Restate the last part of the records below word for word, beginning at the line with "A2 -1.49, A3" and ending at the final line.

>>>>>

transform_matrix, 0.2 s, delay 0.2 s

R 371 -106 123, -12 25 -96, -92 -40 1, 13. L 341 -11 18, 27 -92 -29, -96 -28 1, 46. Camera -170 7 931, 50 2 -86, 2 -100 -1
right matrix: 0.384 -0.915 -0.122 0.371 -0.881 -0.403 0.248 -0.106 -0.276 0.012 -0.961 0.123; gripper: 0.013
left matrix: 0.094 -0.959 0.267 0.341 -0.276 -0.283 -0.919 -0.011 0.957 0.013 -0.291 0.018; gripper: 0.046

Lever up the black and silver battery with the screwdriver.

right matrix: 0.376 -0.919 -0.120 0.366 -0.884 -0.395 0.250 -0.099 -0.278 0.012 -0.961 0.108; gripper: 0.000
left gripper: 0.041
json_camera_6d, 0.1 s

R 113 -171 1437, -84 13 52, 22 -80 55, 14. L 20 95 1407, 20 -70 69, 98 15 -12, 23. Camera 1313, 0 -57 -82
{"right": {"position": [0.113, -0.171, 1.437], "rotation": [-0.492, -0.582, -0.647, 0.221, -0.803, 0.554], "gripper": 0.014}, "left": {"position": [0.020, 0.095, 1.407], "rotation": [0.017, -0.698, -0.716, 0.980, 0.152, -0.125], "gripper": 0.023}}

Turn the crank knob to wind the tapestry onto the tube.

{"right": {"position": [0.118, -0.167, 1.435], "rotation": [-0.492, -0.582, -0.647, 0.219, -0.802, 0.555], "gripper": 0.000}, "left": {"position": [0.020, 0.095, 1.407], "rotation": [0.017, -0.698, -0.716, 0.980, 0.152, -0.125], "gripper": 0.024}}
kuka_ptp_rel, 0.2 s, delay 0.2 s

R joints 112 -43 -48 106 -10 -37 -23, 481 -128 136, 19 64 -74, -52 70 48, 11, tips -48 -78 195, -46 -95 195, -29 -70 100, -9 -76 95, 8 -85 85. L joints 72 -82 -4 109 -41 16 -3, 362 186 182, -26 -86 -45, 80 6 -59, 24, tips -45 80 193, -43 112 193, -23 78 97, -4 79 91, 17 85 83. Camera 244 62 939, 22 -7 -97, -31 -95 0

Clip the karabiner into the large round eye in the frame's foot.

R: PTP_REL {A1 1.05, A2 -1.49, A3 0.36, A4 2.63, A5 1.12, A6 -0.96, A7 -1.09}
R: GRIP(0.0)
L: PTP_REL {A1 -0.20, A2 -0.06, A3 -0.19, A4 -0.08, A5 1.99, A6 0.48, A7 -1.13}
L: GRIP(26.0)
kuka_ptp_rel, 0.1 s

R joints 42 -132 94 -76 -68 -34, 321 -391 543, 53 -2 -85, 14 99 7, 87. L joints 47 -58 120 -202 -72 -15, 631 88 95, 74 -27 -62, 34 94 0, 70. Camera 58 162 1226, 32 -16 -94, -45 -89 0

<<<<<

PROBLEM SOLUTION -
R: PTP_REL {A1 1.05, A2 -1.49, A3 0.36, A4 2.63, A5 1.12, A6 -0.96, A7 -1.09}
R: GRIP(0.0)
L: PTP_REL {A1 -0.20, A2 -0.06, A3 -0.19, A4 -0.08, A5 1.99, A6 0.48, A7 -1.13}
L: GRIP(26.0)
kuka_ptp_rel, 0.1 s

R joints 42 -132 94 -76 -68 -34, 321 -391 543, 53 -2 -85, 14 99 7, 87. L joints 47 -58 120 -202 -72 -15, 631 88 95, 74 -27 -62, 34 94 0, 70. Camera 58 162 1226, 32 -16 -94, -45 -89 0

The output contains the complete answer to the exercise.